Тепа наблюдает эту картину, потом громко спрашивает: «Мама, почему он кричит? Он разве не знает, что только невоспитанные дети кричат?» Сидящие за столом улыбаются, говорят Тепиной маме, что и не подумали бы, что у Тепы аутизм. Но Тепа вдруг хмурится и внезапно выкрикивает плачущим голосом: «Дать синее! Дать Тепе синее!» Его мама хватается за голову: синее — это ботинки, дома остались ботинки с синими шнурками. Вот где их сейчас взять? Тепа теряет все очарование разумного ребенка и начинает с силой биться о стенку, выкрикивая: «Синее! Дать синее! Тепе! Дать! Синее!» Сидящие за столом находят у одной из мам синий шарф, предлагают Тепе. Он на секунду отвлекается, но, видя непривычный предмет, снова начинает орать. Его мама всовывает шарф ему в руку: смотри какой синий, мягкий, ворсистый. Тепа любит ворс, дома все ковры облизал. Это срабатывает, мальчик постепенно расслабляется, поглаживая шарфик. Мать шутливо рассказывает о других стереотипах Тепы.
— Плюнет на пол. И такой правильный типа: «На пол плевать нехорошо, да?» Я говорю: «Да, это нехорошо». Он опять: «А вот Тепа плохо сделал, Тепа плюнул на пол, это нехорошо, да, мама?» Нужно обязательно ответить: да, это нехорошо. Нельзя сказать по-другому: «это плохо» или «конечно нехорошо», только «да, это нехорошо». Постоит, покачается с пятки на носок, уйдет. Через пять минут вернется и опять то же самое, на пол плюет. И попробуй нарушить, начнется такой кордебалет!
Тепина мама смеется.
— А вот еще был смешной случай: Мы читали про Чипполино, там стихотворение:
За высокою оградой
Зреет апельсин.
Ну а мне оград не надо —
Я не дворянин.
Тепе так понравилось, что теперь он на все стал отвечать: «Нет! Я не дворянин!» Особенно удачно было в супермаркете. Спрашиваю: «Тепа, хочешь мороженое?» А он: «Нет! Я не дворянин!»

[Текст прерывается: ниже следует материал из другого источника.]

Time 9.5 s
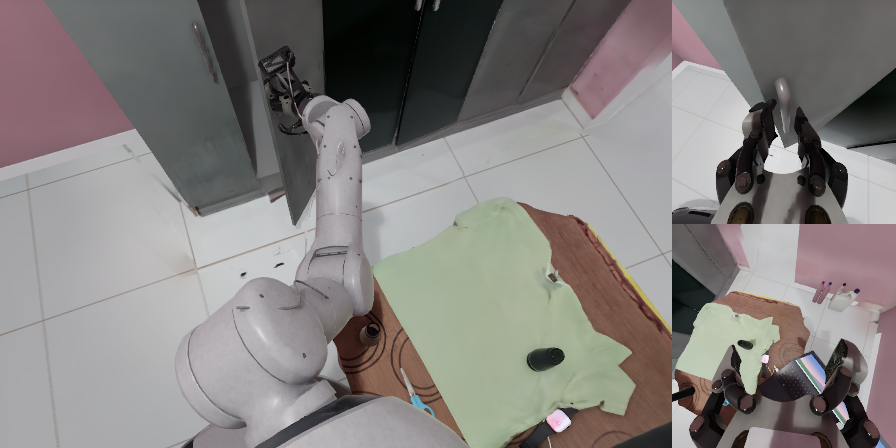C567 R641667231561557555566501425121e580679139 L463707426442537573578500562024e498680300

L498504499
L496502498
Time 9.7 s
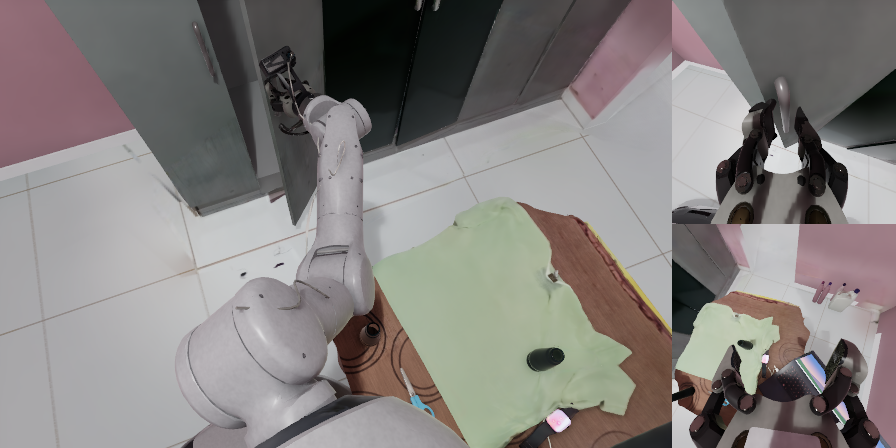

Другие мамы тоже были веселые и доброжелательные. Никто не горевал о своей тяжелой доле, не жаловался, не вопрошал «за что мне это?». Это были женщины, давно узнавшие диагноз ребенка, смирившиеся, привыкшие с этим жить. Алина задала вопрос, мучивший ее уже много дней:
— Скажите, а кому-то реально помогло биомедицинское лечение? У нас вот диета и протокол ударными дозами витаминов и минералов.
— Ой, я вам сейчас расскажу, — ответила девушка, пришедшая без ребенка. — У меня дочка, пять лет, разговаривает, простейшие просьбы выполняет. Мы вводили протокол, пять месяцев мучила дочку, еще диета, а она без молочного жить не может, еле вытерпели. И что? Ничего абсолютно, никакого прогресса! Ну, может, вес немного сбросила, но это неудивительно.
— А нам помог, и даже очень, — отозвалась другая женщина. — Речь, правда, так и не появилась, но стал намного спокойнее, самостимуляция ушла, перестал нервничать по поводу и без, а если даже что и случится, то сам быстро успокаивается. Везде с собой могу взять, не доставляет хлопот.